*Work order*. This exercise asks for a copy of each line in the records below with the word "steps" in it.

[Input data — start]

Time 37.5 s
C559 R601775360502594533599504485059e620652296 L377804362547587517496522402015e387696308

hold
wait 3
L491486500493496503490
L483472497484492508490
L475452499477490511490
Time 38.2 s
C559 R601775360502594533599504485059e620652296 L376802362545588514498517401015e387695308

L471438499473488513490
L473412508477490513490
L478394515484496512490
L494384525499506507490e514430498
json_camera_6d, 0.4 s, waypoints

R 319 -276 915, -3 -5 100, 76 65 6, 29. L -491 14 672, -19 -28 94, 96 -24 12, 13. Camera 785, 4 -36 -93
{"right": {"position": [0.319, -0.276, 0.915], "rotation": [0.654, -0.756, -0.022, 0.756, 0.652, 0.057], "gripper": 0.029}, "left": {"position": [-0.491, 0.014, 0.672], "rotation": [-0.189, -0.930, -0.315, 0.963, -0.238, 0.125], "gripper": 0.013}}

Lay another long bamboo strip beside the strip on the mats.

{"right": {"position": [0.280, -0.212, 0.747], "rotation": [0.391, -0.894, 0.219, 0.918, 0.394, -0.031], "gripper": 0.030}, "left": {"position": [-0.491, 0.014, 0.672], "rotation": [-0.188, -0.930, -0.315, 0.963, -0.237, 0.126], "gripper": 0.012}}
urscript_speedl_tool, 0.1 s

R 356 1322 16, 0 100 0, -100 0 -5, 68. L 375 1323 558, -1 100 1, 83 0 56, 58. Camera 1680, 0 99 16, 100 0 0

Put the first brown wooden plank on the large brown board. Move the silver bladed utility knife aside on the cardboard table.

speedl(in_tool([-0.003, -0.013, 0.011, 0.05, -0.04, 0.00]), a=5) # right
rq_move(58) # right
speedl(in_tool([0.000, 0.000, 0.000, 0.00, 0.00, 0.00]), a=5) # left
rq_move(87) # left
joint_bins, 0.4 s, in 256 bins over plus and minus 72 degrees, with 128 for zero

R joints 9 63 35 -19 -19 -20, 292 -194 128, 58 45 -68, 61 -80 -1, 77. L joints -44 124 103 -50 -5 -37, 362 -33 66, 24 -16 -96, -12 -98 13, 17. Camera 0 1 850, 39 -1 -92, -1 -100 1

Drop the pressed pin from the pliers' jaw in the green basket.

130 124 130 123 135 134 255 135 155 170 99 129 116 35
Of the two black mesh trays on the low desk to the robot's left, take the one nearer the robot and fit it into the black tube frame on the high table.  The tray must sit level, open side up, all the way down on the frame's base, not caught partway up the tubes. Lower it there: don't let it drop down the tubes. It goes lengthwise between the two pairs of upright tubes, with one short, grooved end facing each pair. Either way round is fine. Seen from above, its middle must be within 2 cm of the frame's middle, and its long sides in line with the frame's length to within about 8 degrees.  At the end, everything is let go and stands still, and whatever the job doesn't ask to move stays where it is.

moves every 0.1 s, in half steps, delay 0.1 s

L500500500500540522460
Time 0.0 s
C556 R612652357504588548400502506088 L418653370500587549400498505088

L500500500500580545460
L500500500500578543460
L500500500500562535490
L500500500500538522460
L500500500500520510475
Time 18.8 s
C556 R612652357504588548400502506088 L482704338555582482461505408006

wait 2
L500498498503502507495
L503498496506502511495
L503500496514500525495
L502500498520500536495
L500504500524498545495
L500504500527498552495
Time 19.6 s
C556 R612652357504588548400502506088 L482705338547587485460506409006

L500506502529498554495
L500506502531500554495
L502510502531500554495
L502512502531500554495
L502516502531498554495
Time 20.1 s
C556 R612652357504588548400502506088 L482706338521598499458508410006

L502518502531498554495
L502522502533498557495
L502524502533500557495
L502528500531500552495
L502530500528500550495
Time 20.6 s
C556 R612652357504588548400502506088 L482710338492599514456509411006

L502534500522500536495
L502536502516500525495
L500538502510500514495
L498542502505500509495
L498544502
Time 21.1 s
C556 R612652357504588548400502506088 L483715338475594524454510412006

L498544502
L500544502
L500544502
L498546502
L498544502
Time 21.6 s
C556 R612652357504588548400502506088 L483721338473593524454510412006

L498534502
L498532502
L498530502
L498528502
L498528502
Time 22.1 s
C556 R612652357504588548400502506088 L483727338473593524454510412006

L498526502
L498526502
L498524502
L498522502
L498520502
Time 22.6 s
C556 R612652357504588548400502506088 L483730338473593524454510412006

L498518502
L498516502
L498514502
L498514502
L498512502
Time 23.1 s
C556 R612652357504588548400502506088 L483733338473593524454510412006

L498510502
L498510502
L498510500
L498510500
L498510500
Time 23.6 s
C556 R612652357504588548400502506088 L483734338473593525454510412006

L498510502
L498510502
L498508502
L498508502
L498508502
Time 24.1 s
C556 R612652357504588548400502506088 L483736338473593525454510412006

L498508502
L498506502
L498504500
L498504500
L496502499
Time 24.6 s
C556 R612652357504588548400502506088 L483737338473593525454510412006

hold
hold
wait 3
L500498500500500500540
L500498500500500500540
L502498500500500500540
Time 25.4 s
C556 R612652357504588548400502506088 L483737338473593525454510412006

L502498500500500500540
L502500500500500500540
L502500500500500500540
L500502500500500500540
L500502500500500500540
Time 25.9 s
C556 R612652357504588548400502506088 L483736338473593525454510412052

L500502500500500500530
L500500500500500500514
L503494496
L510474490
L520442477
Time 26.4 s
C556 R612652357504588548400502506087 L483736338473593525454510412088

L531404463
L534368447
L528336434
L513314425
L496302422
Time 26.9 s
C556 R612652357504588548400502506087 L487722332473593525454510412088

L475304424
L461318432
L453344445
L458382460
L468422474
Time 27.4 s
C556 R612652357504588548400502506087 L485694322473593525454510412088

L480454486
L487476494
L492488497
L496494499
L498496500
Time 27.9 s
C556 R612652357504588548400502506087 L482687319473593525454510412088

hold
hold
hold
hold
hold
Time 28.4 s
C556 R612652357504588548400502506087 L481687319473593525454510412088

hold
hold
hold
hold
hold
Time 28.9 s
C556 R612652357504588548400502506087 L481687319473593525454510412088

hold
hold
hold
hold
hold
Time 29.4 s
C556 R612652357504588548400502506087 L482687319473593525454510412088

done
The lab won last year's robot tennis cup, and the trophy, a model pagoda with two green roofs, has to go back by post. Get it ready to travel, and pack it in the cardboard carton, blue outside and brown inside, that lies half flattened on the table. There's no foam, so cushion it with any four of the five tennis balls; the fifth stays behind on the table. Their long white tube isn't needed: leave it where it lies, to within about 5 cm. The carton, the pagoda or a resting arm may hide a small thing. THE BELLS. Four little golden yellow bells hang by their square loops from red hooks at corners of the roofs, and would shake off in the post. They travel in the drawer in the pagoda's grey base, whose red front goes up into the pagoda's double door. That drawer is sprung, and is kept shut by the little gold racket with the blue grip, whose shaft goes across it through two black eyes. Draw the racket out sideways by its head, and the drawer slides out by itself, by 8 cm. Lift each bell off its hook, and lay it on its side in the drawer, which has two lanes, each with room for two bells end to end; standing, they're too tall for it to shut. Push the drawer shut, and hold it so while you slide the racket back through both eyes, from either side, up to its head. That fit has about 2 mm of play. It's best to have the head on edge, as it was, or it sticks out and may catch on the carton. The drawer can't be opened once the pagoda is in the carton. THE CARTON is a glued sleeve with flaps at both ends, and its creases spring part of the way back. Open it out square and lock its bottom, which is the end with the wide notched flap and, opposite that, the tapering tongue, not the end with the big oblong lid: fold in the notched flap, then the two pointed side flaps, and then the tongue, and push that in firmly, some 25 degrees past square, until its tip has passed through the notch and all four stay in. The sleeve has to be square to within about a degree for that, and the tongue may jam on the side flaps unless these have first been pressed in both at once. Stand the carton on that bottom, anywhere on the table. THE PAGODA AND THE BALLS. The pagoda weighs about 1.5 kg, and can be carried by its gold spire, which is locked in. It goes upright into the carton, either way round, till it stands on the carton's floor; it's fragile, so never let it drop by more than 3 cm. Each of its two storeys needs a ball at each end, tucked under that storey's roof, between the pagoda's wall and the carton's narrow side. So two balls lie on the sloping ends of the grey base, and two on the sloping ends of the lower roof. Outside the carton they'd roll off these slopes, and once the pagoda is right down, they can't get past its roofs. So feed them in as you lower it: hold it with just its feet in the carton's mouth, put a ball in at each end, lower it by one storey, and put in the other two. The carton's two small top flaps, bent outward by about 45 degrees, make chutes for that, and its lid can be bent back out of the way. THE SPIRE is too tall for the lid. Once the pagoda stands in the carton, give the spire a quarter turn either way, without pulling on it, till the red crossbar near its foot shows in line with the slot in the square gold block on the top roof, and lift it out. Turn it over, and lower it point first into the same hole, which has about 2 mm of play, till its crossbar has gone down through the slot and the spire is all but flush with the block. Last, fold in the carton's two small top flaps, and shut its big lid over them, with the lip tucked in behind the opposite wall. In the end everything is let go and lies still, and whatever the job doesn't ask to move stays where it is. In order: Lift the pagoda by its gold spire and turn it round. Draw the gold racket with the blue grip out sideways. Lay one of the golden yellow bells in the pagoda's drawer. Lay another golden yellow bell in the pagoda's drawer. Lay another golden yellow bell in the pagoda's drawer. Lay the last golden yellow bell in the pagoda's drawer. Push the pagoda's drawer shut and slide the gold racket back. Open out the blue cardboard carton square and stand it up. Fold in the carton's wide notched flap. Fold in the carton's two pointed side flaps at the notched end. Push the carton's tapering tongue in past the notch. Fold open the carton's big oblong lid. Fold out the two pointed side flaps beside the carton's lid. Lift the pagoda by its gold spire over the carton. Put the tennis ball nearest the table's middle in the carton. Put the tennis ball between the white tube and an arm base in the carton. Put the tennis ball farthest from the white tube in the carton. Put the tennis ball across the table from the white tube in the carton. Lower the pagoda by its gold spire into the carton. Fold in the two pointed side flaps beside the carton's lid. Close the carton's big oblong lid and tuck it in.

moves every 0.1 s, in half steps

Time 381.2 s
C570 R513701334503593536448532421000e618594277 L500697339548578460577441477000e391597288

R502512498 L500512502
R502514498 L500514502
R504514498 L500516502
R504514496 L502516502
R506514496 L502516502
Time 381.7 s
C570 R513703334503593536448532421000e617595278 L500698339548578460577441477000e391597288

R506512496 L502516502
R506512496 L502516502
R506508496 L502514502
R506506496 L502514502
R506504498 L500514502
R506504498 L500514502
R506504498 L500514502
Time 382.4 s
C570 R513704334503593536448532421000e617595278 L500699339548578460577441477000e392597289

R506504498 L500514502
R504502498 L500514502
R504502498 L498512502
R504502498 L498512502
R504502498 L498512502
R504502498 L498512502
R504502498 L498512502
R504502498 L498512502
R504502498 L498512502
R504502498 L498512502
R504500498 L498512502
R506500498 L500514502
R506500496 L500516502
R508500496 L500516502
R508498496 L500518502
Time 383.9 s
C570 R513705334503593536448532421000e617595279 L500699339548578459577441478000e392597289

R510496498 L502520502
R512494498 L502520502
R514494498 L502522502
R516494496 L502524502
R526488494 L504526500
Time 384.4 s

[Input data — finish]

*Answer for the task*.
moves every 0.1 s, in half steps, delay 0.1 s
moves every 0.1 s, in half steps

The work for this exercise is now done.